Chapter 8: It's you; Don't question the mission (rated T); beginning to seep in.
Upstate New York, late December, 2016
She was sitting next to him on the floor at his left side when his eyes opened. He didn't look at her, but fixed his eyes on the fire blazing in the fireplace. So hot on his skin that the sweat poured off him. The soft leather hide that she'd thrown over him was saturated with it.
It made Reese think of some kind of ritual or ceremony – and maybe that's what he needed. Nothing else had worked. He'd tried to ignore it for years – keep working as if this damage wasn't there, but it was dragging him down. It was like a heat inside. White-hot, like a poker sometimes.
Reese took in a breath, but the air was hot going in, and hotter going out. Something had to give or something bad was going to happen. He started to reach for the hide, to pull it off. But her hands were on his the second he started to move. He closed his eyes, couldn't look at her. And then Reese could feel something heavy, like a rolling, building pressure coming from her direction. It was strong, almost painful. He hadn't noticed it at first, but now he realized it had been there, slowly pumping up, the pressure building until he had to pay attention.

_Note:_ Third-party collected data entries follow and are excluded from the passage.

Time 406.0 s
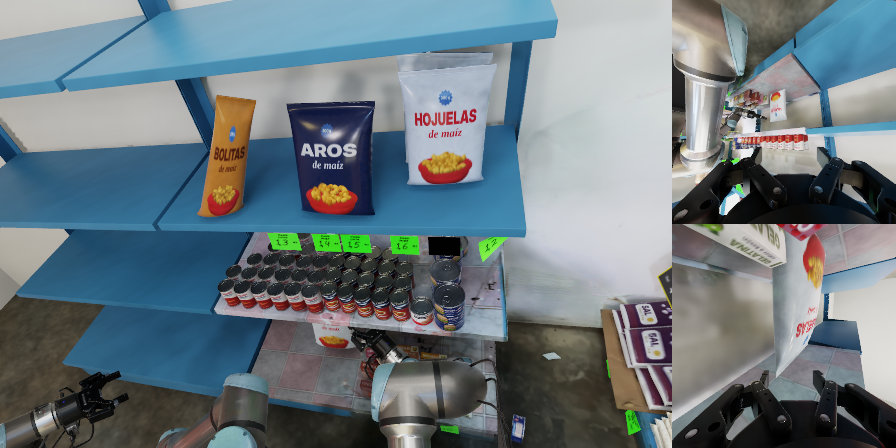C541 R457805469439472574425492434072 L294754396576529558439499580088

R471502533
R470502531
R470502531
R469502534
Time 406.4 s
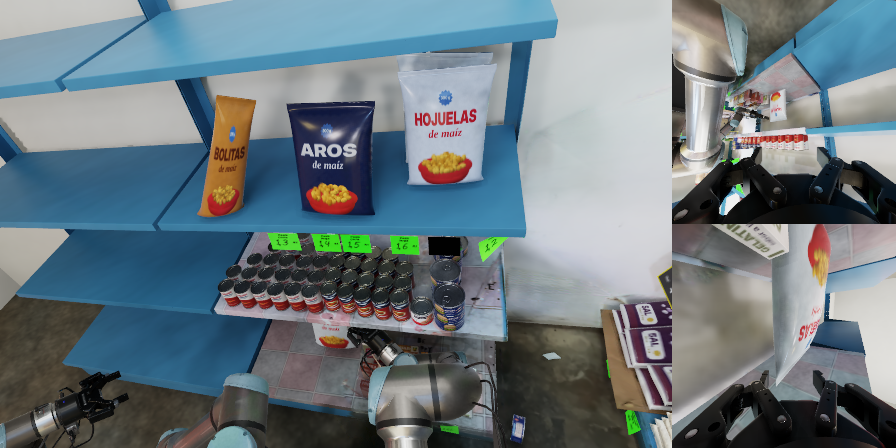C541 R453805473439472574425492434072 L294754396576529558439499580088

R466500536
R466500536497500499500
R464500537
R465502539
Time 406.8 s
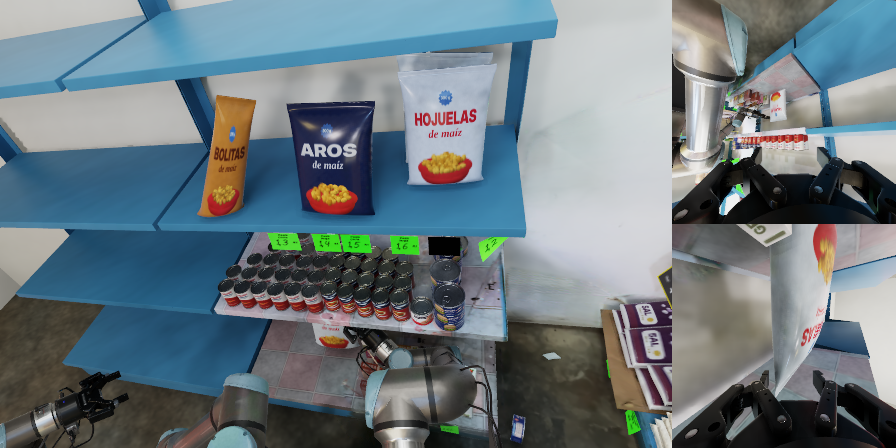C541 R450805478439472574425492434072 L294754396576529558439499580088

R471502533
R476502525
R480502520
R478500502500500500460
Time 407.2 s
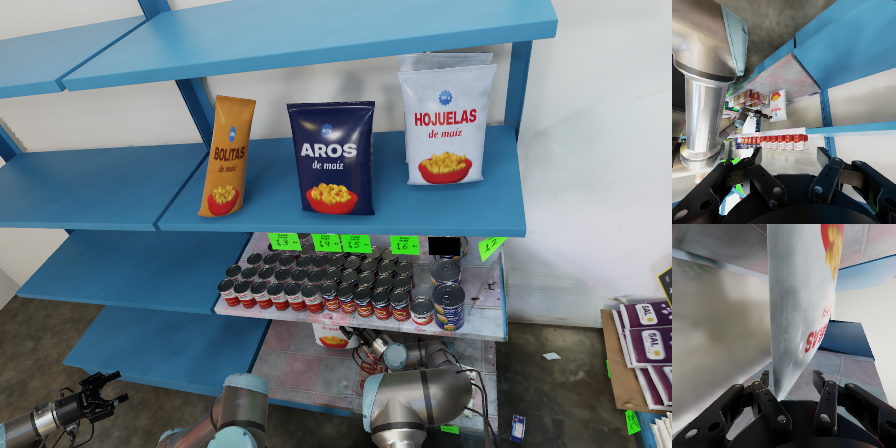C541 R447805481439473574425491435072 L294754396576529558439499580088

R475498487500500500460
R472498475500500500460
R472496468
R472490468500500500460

She still had his hands. He wanted to back away before something happened.
"Look at me," she said.
He didn't. There was something painful there, and looking her way could make him lose his grip. He was looking down instead, pursed-lip breathing to handle the pressure-pain. She leaned in closer.
"In The Book of Five Rings Musashi describes what makes a Warrior. Do you remember?" Reese bent forward, grimacing, as the pressure ratcheted higher. He didn't answer. She leaned in, whispering.

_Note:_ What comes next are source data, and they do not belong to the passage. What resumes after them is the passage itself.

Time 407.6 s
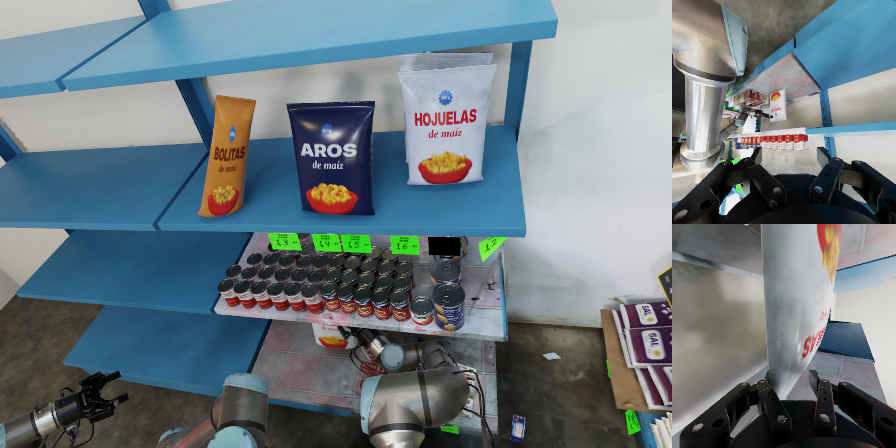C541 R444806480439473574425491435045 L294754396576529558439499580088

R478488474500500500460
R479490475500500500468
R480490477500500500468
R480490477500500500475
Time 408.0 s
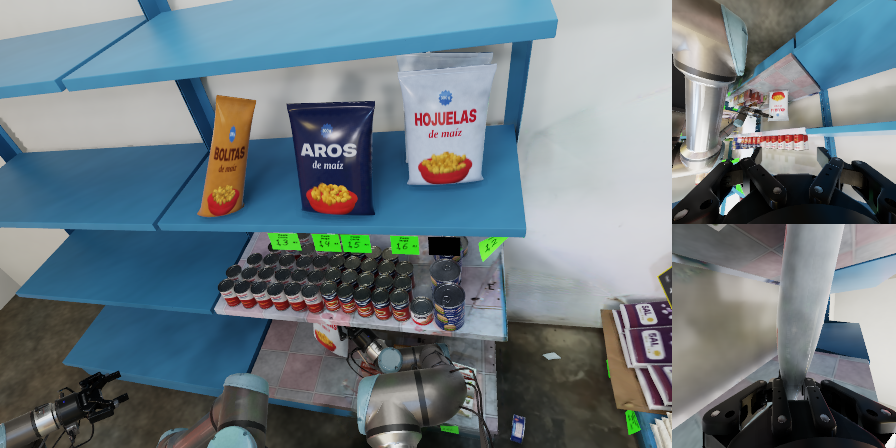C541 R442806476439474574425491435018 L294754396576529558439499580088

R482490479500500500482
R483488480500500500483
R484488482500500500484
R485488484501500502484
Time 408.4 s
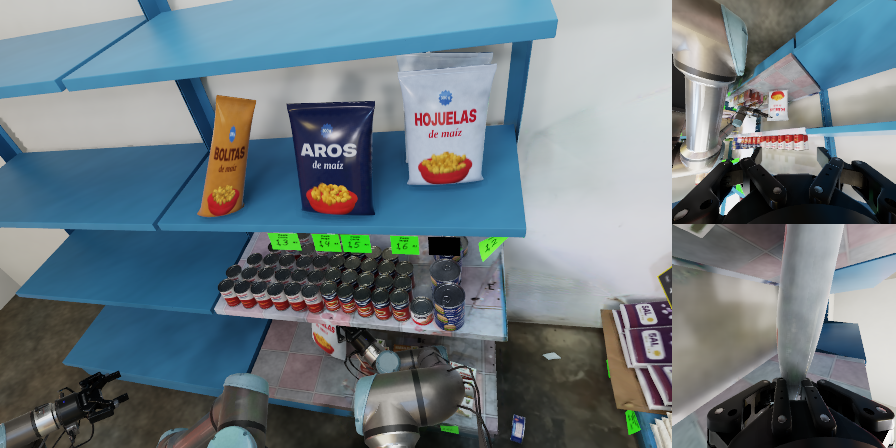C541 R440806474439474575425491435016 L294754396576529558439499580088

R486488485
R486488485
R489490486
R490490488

"He tells us what makes a Warrior different – different than any other class of people. Do you remember?" More pressure rolled in on him. He still said nothing.
"Mortal combat, John. Death. Either you live or you die in the next moment. And it is only your devotion to the training and the strength of your spirit that makes the difference. Do you remember?" Reese could barely breathe. The pressure rolled up over him, pressing him down like a giant stone.
"– a master achieves the Way by being devoted to the art," she whispered. She was watching him bend under the weight.
"Do you understand what he is saying, John? Warriors are different than everyone else. You put it all on the line. You face death, John, every day – and it is only the training, your skill, and the heart you bring to it that lets you survive. Without those, you are defeated. That's the price you have to pay, John. Every day."
Reese was shaking his head, no.
"I'm not that person," he said in his whisper-voice.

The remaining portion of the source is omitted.